2.自分の過失割合が高くても減額されない
自賠責保険では、自分の過失割合が 7割以上になると、保険金が 2割から 5割減額されてしまいます。一方、労災保険では過失割合とは関係なく補償を受けられまから、自分の過失割合が高い場合は労災保険を選んだ方が有利になります。
3.相手方が無保険でも補償を受けられる
事故の相手が自賠責保険にも入っていない「無保険者」の場合、政府保証事業の制度で補償を受けることもできますが、ケガの場合は 120万円までと限度額が決められています。治療費がかさんで 120万円を超えたら、そこから先は自己負担しなければなりません。しかし、労災保険では全額を支払ってくれます。
労災保険を使うデメリット
メリットがあればデメリットもあるはずですが、特に注意しておきたいデメリットはありません。強いていえば、勤務先の会社が労災認定申請に消極的な場合、「労災を使いたいと言いにくい」くらいでしょうか。
労災保険を利用したいケース
説明したとおり、労災保険で補償される治療費には限度額がないので、労災認定を受けられるようなら、まずは労災保険の利用を考えると良いでしょう。自分の過失割合が高い場合や、相手が無保険であった場合、また当て逃げなどで補償を受けられるか心配だという場合には、労災保険を利用できると助かります。

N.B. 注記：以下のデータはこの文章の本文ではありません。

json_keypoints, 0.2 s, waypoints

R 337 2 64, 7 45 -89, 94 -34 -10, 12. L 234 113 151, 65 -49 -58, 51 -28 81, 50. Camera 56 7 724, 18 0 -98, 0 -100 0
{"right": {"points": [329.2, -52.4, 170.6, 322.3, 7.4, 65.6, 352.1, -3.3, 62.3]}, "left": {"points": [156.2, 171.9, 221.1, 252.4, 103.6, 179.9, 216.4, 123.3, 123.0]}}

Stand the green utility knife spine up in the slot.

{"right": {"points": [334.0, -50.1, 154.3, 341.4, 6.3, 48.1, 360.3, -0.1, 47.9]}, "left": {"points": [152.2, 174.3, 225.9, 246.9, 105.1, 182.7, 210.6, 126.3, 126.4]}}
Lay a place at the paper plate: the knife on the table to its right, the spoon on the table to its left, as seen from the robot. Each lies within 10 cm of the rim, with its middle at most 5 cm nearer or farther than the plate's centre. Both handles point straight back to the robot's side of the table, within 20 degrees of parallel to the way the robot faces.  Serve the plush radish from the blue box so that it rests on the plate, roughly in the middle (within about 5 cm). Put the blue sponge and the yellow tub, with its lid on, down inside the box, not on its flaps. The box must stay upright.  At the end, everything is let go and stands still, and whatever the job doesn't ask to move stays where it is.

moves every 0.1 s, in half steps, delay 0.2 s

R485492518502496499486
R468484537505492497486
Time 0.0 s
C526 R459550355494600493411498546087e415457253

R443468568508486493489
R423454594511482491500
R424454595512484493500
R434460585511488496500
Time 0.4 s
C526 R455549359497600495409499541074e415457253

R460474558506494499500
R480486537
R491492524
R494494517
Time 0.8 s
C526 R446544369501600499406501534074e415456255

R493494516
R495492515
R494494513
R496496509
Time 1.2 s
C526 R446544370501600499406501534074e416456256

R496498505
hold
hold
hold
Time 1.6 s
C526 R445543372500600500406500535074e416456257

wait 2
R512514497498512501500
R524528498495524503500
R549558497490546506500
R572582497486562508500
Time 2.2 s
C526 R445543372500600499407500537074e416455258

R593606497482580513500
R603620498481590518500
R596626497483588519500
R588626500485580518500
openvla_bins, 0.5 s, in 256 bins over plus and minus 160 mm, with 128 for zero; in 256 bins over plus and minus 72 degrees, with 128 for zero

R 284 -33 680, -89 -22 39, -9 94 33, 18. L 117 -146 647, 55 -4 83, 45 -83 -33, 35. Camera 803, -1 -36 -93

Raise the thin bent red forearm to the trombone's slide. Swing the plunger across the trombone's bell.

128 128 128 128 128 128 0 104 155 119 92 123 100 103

治療費の補償は労災保険で受け、労災保険では補償対象にならない入通院慰謝料などは、自賠責保険で補償してもらうといいでしょう。
ちなみに:労災保険の認定が受けられなかったら
労災保険を利用できると思っていたのに、申請してみたら認定が受けられなかったというケースも考えられます。相手方の自賠責保険から補償を受けられるなら良いのですが、それも無理なようであれば、とにかく自分の健康保険を使って治療を続けましょう。
交通事故後に、どの保険を使って治療を継続するか、いつまで通院を続けるかは、後で賠償金請求をするときに影響してきます。判断が難しい場合には、弁護士などの専門家に相談すると良いでしょう。